“We had our Russian grandma here and she could not read and write. Only when we started going to school, she would say: ‘Show me those letters.’ She learnt to read print letters from us and she would read sometimes. But she only read the crime reporting section in the newspaper and she would always say that the world was heading into doom. She loved children, she knew how to deal with us, and we were growing in the loving presence of our grandma. We called her ‘bajbina.’ Not grandmother, ‘babička,’ but ‘bajbi.’” Interviewer: “What did she think about the political situation, if she was interested in that?” – “She did not care about it at all. She only came to face it in 1968, and it was in a dramatic way. Until that time, she had been liked by people, because she was helping everybody. And then came 1968. We were scared and grandmother became completely different, as if she was a different person, and she felt miserable. We asked her what happened. She said that they did not want to sell bread to her in the shop. Because she was a Russian. People who refused to sell her bread were people for whom she had been sewing clothes until that time… and they made her feel that. Not all people, but some. The emotions were horrible, it was horrible what it was doing with people.”
“What followed in my work. I worked in the Institute for Scientific and Technical Information in Prague 2. I was in charge of a small group of employees there. I was not a member of the Communist Party. When 1968 happened, they started sorting people. Political screenings were being prepared. It was something so humiliating… Twelve people were sitting there opposite me. The screenings were done in the office in the headquarters. I knew all twelve of them, for several years. But they were not skilled people. For example, an old hag from the storehouse, who began working in my group when I was the manager, then voted against me. During the screenings they questioned us about our opinions regarding the entry of the Warsaw Pact armies to our country... Well, you can’t imagine how humiliating it was.”
“My husband said definitely: ‘I will not stay here.’ Everything was already arranged and we were abroad. But our son Michal was in Czechoslovakia, because they did not allow him to travel with us at that time. It was at the beginning of 1969. Husák just got to power. We had a few months before they closed the borders for good. My husband meanwhile arranged for us that we would stay in Switzerland where we had some relatives. I was to go back for Michal afterwards. But suddenly I realized what would happen with grandma. She was as old as I am now. I thus said that I will not be escaping anywhere. Because I would not be able to do that to my grandma, to make her emigrate for the second time – from the homeland to which she had grown attached. My husband said: ‘All right, but never in my life do I want to hear that you miss something,or that you do not have something, or that you desire something.’”

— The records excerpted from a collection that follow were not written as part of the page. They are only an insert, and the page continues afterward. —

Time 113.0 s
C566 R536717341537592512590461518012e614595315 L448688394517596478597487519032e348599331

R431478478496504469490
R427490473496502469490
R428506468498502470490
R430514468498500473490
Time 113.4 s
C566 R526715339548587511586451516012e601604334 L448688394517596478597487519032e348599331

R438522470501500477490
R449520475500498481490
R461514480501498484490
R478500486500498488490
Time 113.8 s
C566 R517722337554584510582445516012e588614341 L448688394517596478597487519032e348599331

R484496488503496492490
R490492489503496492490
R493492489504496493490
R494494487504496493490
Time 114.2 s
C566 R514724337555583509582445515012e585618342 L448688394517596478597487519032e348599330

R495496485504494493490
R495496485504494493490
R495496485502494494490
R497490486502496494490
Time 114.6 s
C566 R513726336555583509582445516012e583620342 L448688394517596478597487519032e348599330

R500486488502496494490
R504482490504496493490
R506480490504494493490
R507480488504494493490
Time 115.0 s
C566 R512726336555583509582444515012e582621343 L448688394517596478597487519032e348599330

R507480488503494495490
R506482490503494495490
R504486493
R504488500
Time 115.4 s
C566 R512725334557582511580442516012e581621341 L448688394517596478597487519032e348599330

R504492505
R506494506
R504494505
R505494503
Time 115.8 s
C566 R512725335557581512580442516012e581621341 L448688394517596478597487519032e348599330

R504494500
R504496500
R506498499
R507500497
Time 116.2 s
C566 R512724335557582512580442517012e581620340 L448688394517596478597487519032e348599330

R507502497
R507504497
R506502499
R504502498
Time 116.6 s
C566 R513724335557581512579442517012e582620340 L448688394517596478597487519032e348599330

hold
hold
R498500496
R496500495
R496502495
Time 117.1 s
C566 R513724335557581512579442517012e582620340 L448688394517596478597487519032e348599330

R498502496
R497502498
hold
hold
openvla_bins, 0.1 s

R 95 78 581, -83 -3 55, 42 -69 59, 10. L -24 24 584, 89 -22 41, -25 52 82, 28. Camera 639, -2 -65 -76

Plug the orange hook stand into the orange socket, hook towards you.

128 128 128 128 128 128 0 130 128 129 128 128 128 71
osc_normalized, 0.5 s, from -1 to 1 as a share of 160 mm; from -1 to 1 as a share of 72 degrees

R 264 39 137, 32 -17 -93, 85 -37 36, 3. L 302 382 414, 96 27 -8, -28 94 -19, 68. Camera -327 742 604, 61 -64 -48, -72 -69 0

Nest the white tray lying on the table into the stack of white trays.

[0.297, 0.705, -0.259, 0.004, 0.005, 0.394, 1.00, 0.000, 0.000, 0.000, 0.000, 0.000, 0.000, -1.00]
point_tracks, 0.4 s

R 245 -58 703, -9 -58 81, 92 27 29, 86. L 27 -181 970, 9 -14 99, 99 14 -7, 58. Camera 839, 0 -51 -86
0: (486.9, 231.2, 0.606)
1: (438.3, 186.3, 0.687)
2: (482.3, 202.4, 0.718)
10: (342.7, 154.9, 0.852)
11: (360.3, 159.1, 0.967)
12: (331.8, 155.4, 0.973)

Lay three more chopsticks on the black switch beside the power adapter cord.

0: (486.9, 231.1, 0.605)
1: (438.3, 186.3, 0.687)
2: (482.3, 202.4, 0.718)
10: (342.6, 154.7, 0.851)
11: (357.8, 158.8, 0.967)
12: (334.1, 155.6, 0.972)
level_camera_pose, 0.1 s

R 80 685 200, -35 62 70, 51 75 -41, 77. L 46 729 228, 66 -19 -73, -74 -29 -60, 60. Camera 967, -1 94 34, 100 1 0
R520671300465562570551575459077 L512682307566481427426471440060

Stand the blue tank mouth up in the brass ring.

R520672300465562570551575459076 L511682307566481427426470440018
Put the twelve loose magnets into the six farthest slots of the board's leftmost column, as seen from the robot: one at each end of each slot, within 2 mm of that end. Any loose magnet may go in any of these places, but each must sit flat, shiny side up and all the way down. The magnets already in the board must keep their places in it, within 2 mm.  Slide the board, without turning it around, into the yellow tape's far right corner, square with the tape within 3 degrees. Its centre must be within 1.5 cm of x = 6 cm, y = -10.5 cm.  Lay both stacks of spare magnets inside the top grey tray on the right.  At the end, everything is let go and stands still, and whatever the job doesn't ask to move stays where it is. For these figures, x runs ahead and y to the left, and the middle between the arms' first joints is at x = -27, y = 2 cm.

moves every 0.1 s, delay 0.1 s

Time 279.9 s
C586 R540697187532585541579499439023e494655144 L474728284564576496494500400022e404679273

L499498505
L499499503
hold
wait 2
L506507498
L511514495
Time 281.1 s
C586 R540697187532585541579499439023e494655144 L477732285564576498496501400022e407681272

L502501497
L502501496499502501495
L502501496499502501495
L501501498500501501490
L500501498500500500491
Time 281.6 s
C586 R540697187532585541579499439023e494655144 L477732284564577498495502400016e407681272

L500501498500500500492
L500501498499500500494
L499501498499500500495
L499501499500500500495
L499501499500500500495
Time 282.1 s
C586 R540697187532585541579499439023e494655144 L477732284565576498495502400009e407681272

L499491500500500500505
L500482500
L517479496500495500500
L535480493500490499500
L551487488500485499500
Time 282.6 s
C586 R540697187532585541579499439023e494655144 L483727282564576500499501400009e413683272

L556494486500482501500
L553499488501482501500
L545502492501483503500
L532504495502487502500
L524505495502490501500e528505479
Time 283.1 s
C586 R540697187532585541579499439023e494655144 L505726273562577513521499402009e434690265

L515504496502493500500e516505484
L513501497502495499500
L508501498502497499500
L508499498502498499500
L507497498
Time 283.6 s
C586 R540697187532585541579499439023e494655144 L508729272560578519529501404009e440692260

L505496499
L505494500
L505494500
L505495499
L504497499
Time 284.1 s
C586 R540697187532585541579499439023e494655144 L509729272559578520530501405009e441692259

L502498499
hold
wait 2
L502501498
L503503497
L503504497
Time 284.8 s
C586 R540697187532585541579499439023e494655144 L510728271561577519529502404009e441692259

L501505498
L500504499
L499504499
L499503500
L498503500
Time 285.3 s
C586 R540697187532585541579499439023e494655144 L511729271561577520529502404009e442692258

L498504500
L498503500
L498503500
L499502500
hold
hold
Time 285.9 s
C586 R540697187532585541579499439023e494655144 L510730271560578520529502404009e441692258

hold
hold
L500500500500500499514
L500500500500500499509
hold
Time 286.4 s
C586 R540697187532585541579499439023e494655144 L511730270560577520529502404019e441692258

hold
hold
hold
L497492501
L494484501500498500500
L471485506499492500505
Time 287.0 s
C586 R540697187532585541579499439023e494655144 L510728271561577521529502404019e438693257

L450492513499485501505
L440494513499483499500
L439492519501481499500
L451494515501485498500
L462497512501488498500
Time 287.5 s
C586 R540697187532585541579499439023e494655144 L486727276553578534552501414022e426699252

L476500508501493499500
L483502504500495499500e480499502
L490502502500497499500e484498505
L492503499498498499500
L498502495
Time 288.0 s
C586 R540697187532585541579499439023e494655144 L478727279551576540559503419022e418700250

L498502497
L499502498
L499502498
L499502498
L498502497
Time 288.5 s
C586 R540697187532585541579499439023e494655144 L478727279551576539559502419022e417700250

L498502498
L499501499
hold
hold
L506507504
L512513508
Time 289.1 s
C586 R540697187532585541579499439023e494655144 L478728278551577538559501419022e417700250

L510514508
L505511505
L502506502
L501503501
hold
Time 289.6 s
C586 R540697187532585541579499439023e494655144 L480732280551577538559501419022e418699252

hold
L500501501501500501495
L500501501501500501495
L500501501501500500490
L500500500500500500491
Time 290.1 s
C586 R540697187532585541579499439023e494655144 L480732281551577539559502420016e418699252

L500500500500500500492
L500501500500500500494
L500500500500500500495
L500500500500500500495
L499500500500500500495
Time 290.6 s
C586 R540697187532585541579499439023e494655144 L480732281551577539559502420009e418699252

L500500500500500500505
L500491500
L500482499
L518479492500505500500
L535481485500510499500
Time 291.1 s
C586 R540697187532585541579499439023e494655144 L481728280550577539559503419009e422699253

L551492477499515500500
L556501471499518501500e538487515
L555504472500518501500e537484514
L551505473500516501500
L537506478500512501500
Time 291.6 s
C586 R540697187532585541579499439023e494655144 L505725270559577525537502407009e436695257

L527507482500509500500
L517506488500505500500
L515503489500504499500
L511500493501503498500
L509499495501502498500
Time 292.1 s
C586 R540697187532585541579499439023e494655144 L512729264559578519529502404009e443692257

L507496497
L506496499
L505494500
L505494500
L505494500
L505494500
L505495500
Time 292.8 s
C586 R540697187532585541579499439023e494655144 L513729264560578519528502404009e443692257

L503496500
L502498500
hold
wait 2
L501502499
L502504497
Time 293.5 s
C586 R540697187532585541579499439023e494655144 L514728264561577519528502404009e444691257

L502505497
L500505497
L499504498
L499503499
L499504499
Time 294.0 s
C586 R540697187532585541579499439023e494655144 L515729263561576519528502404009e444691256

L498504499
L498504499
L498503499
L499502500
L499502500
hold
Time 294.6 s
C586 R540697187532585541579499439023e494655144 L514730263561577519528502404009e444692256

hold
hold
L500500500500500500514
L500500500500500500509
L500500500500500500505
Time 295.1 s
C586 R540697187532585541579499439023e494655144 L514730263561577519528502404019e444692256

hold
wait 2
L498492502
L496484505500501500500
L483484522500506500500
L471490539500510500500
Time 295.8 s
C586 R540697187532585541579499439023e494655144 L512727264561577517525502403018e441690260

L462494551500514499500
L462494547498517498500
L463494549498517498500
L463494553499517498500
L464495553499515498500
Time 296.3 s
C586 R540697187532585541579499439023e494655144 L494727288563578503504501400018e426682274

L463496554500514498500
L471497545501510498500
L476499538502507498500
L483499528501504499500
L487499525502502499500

You will not go to study journalism, you are a daughter of a Russian immigrant
Naděžda Dočekalová, née Kestřánková, was born December 16, 1940 in Chlumec nad Cidlinou into a family of a forest engineer Boris Kestřánek. She had sister Věra, who was one and a half years younger, and brother Boris, who was twelve years younger. The family history reaches back to Russia, where the Kestřánek family went in the 19th century from southern Bohemia in order to establish a brewery there. They eventually stayed and continued living there and it was only the generation of Naděžda’s Czech-Russian grandparents who re-emigrated to Czechoslovakia. Their return to Czechoslovakia was made possible thanks to their son Boris, who got an opportunity to leave the Bolshevik Russia after the establishment of Czechoslovakia and to complete his studies at a Russian grammar school in Moravská Třebová. Boris worked as a forest engineer for Count Kinský. After the end of WWII the family feared that they would be forcibly repatriated back to the USSR by the Soviet counter-intelligence organization SMERSH. Fearing communist persecution, Boris Kestřánek joined the Communist Party after 1948, but attitude toward the Party was a conflicting one. As a daughter of a “Russian immigrant,” Naděžda’s personal-political assessment was not too favorable and she did not receive a recommendation to study journalism as she wished, but she was allowed to study library and information science. She worked in the Institute of Scientific and Technical Information in Prague. She and her husband were preparing to emigrate to Switzerland in 1969, but she eventually did not do leave the country because of her elderly grandmother Alexandra. Grandmother Alexandra already considered Czechoslovakia her homeland and she suffered during the period after the invasion of the Warsaw Pact armies to Czechoslovakia in August 1968 because people began turning away from her due to her Russian nationality. In November 1989, Naděžda’s son Michal, present-day director of the drama ensemble of the National Theatre, became the leader of the students’ strike at the Theatre Faculty of the Academy of Performing Arts in Prague (DAMU).